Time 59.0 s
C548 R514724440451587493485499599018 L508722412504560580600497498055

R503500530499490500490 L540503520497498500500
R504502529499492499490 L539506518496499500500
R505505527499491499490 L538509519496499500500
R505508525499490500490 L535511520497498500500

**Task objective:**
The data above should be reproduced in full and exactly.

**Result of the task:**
Time 59.0 s
C548 R514724440451587493485499599018 L508722412504560580600497498055

R503500530499490500490 L540503520497498500500
R504502529499492499490 L539506518496499500500
R505505527499491499490 L538509519496499500500
R505508525499490500490 L535511520497498500500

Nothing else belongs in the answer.